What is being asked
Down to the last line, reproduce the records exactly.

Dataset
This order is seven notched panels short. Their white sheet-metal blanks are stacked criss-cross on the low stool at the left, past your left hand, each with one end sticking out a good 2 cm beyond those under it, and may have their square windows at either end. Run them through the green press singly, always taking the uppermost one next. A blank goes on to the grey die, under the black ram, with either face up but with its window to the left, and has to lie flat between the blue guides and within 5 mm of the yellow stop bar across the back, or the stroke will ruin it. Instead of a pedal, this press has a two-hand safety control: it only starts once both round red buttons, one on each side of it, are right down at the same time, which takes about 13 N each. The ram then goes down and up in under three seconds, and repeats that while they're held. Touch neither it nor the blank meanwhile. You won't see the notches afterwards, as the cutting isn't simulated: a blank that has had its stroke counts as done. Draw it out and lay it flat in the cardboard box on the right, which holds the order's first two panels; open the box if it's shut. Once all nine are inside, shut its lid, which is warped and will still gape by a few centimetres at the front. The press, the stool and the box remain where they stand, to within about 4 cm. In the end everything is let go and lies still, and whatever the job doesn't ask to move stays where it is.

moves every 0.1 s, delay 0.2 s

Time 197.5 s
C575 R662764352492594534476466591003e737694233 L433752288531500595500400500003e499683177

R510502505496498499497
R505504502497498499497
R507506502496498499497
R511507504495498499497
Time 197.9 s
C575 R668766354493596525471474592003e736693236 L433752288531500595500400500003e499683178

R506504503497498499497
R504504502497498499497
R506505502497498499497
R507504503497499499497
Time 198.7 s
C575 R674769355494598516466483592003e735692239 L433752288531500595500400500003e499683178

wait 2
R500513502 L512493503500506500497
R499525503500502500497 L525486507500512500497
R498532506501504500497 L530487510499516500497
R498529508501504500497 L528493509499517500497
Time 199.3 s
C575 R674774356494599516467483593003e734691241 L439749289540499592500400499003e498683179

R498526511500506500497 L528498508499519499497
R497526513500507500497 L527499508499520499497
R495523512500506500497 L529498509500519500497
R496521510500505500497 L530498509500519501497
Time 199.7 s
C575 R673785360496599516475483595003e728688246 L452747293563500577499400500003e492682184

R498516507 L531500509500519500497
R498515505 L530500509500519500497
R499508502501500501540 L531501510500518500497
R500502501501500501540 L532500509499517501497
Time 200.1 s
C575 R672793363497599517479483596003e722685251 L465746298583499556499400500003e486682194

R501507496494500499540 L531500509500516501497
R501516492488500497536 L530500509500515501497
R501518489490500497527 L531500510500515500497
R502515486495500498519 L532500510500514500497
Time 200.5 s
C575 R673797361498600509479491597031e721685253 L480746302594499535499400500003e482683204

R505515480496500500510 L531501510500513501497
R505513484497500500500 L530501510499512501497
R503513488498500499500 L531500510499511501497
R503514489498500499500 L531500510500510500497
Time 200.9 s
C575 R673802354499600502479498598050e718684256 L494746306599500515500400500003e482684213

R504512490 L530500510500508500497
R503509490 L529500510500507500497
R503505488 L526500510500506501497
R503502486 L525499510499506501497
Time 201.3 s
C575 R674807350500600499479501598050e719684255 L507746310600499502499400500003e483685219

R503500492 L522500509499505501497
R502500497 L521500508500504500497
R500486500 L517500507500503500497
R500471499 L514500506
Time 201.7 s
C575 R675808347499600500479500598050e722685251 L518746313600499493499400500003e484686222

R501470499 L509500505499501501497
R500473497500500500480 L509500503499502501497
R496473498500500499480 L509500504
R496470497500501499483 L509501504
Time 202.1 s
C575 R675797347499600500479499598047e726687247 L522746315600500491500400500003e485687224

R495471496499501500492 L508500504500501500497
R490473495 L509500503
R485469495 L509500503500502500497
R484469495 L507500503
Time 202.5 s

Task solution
This order is seven notched panels short. Their white sheet-metal blanks are stacked criss-cross on the low stool at the left, past your left hand, each with one end sticking out a good 2 cm beyond those under it, and may have their square windows at either end. Run them through the green press singly, always taking the uppermost one next. A blank goes on to the grey die, under the black ram, with either face up but with its window to the left, and has to lie flat between the blue guides and within 5 mm of the yellow stop bar across the back, or the stroke will ruin it. Instead of a pedal, this press has a two-hand safety control: it only starts once both round red buttons, one on each side of it, are right down at the same time, which takes about 13 N each. The ram then goes down and up in under three seconds, and repeats that while they're held. Touch neither it nor the blank meanwhile. You won't see the notches afterwards, as the cutting isn't simulated: a blank that has had its stroke counts as done. Draw it out and lay it flat in the cardboard box on the right, which holds the order's first two panels; open the box if it's shut. Once all nine are inside, shut its lid, which is warped and will still gape by a few centimetres at the front. The press, the stool and the box remain where they stand, to within about 4 cm. In the end everything is let go and lies still, and whatever the job doesn't ask to move stays where it is.

moves every 0.1 s, delay 0.2 s

Time 197.5 s
C575 R662764352492594534476466591003e737694233 L433752288531500595500400500003e499683177

R510502505496498499497
R505504502497498499497
R507506502496498499497
R511507504495498499497
Time 197.9 s
C575 R668766354493596525471474592003e736693236 L433752288531500595500400500003e499683178

R506504503497498499497
R504504502497498499497
R506505502497498499497
R507504503497499499497
Time 198.7 s
C575 R674769355494598516466483592003e735692239 L433752288531500595500400500003e499683178

wait 2
R500513502 L512493503500506500497
R499525503500502500497 L525486507500512500497
R498532506501504500497 L530487510499516500497
R498529508501504500497 L528493509499517500497
Time 199.3 s
C575 R674774356494599516467483593003e734691241 L439749289540499592500400499003e498683179

R498526511500506500497 L528498508499519499497
R497526513500507500497 L527499508499520499497
R495523512500506500497 L529498509500519500497
R496521510500505500497 L530498509500519501497
Time 199.7 s
C575 R673785360496599516475483595003e728688246 L452747293563500577499400500003e492682184

R498516507 L531500509500519500497
R498515505 L530500509500519500497
R499508502501500501540 L531501510500518500497
R500502501501500501540 L532500509499517501497
Time 200.1 s
C575 R672793363497599517479483596003e722685251 L465746298583499556499400500003e486682194

R501507496494500499540 L531500509500516501497
R501516492488500497536 L530500509500515501497
R501518489490500497527 L531500510500515500497
R502515486495500498519 L532500510500514500497
Time 200.5 s
C575 R673797361498600509479491597031e721685253 L480746302594499535499400500003e482683204

R505515480496500500510 L531501510500513501497
R505513484497500500500 L530501510499512501497
R503513488498500499500 L531500510499511501497
R503514489498500499500 L531500510500510500497
Time 200.9 s
C575 R673802354499600502479498598050e718684256 L494746306599500515500400500003e482684213

R504512490 L530500510500508500497
R503509490 L529500510500507500497
R503505488 L526500510500506501497
R503502486 L525499510499506501497
Time 201.3 s
C575 R674807350500600499479501598050e719684255 L507746310600499502499400500003e483685219

R503500492 L522500509499505501497
R502500497 L521500508500504500497
R500486500 L517500507500503500497
R500471499 L514500506
Time 201.7 s
C575 R675808347499600500479500598050e722685251 L518746313600499493499400500003e484686222

R501470499 L509500505499501501497
R500473497500500500480 L509500503499502501497
R496473498500500499480 L509500504
R496470497500501499483 L509501504
Time 202.1 s
C575 R675797347499600500479499598047e726687247 L522746315600500491500400500003e485687224

R495471496499501500492 L508500504500501500497
R490473495 L509500503
R485469495 L509500503500502500497
R484469495 L507500503
Time 202.5 s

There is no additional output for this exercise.